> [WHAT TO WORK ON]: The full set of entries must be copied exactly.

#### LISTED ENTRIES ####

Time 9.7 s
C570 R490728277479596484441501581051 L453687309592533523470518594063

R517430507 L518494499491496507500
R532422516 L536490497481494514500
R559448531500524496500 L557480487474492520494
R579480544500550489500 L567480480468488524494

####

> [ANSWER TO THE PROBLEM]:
Time 9.7 s
C570 R490728277479596484441501581051 L453687309592533523470518594063

R517430507 L518494499491496507500
R532422516 L536490497481494514500
R559448531500524496500 L557480487474492520494
R579480544500550489500 L567480480468488524494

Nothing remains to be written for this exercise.